Conditions include prohibiting the following categories from bidding: “alcohol products, betting, cryptocurrency, real money gaming, tobacco,” and any industry “likely to offend public morals such as, including but not limited to, pornography.” With the exception of the last two, you would be hard pressed to find another major rightsholder that rejects revenue from such active spenders.

Additional media reports indicate that the ITT states that bidders must not be incorporated in a jurisdiction with which India does not have a friendly relationship, and that companies associated with countries perceived to be unfriendly to India should submit additional documents. This has been interpreted to mean that the BCCI would reject sponsorship from Chinese companies. The rights holder booted former title partner Vivo, the Chinese tech company, following border skirmishes between the two countries in 2020.

The BCCI also informed interested parties that incumbent title sponsor Tata has the right to match any offer and retain its role for the next five years. This is an increasingly less frequent practice among properties, as most are uncomfortable with the idea of both sides committing a great deal of time and effort to negotiate a deal simply to have to turn the new partner away at the last second. But in the BCCI’s case, the tender process eliminates much of that concern.

In addition it is likely that the IPL expected a significant increase in the deal value (although perhaps not as much as the reported 50 percent it stands to get from ABG), limiting the possibility that Tata would execute its right to match.

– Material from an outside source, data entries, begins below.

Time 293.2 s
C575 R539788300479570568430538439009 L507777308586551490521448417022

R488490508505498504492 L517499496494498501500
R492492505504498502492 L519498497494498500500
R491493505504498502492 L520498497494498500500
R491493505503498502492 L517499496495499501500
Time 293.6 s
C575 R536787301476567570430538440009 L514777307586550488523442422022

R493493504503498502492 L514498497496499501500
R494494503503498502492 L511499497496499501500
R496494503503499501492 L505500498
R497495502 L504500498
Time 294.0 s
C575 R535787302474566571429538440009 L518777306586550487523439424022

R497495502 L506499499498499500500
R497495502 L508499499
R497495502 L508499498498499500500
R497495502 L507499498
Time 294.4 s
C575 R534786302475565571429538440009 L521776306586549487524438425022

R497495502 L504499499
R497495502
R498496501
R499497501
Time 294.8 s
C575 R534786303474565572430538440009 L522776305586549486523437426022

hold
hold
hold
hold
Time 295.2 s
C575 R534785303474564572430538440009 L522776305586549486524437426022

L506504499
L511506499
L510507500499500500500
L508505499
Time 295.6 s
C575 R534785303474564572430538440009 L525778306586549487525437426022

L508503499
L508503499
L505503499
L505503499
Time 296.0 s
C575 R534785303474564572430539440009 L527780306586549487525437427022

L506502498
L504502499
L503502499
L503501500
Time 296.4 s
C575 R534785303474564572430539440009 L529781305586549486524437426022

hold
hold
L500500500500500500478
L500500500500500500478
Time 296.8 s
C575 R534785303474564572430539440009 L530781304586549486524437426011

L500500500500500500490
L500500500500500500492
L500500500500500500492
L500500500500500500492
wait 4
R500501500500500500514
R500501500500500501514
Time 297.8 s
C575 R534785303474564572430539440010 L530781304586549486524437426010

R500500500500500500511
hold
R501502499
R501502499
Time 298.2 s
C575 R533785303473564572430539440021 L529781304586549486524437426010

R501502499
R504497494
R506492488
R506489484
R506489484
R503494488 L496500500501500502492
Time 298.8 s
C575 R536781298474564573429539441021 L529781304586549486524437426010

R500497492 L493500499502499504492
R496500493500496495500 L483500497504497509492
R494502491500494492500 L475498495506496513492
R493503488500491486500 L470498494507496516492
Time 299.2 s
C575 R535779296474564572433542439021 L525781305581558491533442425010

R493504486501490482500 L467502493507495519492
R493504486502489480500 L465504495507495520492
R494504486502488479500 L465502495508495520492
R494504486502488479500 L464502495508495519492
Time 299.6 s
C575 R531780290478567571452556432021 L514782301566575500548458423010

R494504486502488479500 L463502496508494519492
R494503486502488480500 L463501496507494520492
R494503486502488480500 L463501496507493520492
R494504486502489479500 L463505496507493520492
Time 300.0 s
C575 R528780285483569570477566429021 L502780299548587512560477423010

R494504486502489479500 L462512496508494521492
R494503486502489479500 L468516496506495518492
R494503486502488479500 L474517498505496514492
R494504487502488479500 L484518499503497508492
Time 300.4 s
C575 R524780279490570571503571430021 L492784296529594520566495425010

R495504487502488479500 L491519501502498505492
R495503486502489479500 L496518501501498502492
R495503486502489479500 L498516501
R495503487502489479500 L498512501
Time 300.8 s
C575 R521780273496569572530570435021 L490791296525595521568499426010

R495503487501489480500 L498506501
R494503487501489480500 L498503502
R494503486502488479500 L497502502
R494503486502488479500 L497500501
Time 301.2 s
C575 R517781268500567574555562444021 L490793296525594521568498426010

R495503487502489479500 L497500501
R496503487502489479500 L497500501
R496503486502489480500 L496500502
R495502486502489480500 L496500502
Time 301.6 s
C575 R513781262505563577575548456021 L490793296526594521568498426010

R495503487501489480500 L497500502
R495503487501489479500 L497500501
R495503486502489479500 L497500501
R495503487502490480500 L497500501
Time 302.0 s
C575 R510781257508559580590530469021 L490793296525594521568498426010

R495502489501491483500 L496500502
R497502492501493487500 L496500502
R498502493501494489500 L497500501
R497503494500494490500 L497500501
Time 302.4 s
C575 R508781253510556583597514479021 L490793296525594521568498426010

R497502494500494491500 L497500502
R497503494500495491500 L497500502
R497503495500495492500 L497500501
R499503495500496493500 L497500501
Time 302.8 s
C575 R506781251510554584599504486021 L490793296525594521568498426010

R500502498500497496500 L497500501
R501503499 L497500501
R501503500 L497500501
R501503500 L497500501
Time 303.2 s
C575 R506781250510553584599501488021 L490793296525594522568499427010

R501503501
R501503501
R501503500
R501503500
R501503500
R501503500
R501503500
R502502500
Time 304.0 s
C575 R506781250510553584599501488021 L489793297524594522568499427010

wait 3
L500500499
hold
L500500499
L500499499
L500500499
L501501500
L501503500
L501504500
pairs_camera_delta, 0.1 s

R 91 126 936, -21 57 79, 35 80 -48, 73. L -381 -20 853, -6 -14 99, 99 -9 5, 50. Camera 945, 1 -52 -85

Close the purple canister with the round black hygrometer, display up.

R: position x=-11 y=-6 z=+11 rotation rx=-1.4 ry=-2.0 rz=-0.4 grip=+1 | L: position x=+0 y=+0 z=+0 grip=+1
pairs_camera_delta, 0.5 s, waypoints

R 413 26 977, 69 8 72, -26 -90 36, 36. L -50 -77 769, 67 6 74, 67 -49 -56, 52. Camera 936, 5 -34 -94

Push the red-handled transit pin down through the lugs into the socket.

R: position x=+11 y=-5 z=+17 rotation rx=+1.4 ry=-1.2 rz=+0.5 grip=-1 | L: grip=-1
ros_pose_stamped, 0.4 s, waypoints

None of this should be a surprise, of course, as the IPL’s $1 billion-plus in annual media rights revenue puts it in the top five among sports leagues globally despite featuring just 10 teams playing 74 matches in a two-month season. (The league will expand to 84 matches per season in 2025 and 94 matches in 2027.) Compare that to the NBA, where 30 teams play 1,230 games per seven-month regular season.

Even with a minimal amount of on-pitch competition, the IPL was watched by over 500 million viewers on broadcast television (an average of 6.76 million per match) and almost as many on digital platforms in 2023, according to Bloomberg. The NBA averaged 1.59 million viewers on broadcast and cable TV last season.

While the other international sports giants dwarf the T20 cricket circuit in total revenues, live attendance, merchandise sales, etc., on at least one front—being able to auction its top sponsorship rights—the IPL stands alone.